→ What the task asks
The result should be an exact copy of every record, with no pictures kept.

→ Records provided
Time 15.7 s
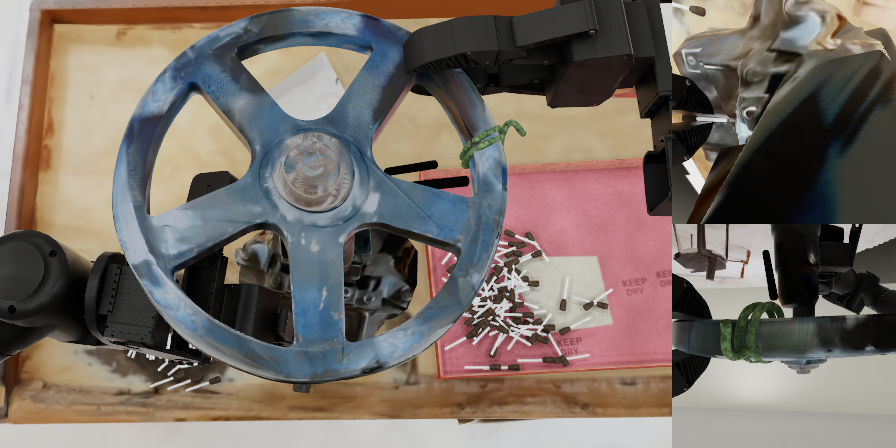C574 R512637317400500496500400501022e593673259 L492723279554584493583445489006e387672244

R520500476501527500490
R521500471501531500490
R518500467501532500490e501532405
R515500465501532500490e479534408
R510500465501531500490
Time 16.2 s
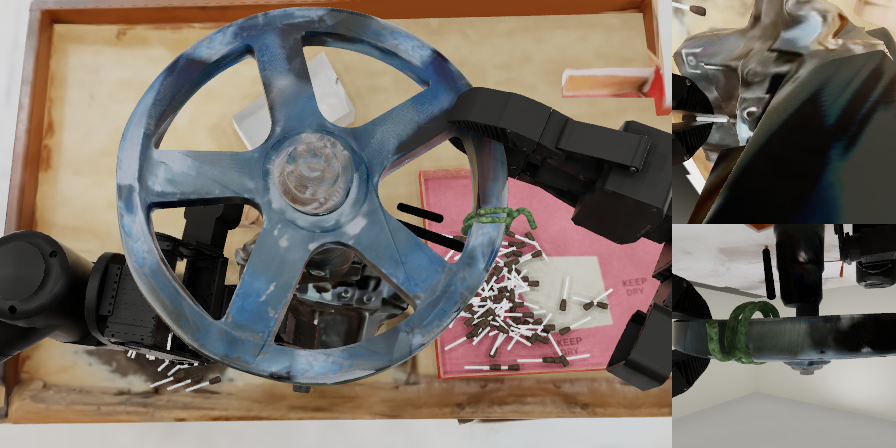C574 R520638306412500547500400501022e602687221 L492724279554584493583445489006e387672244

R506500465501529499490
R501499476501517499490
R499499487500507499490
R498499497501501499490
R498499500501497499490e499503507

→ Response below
Time 15.7 s
C574 R512637317400500496500400501022e593673259 L492723279554584493583445489006e387672244

R520500476501527500490
R521500471501531500490
R518500467501532500490e501532405
R515500465501532500490e479534408
R510500465501531500490
Time 16.2 s
C574 R520638306412500547500400501022e602687221 L492724279554584493583445489006e387672244

R506500465501529499490
R501499476501517499490
R499499487500507499490
R498499497501501499490
R498499500501497499490e499503507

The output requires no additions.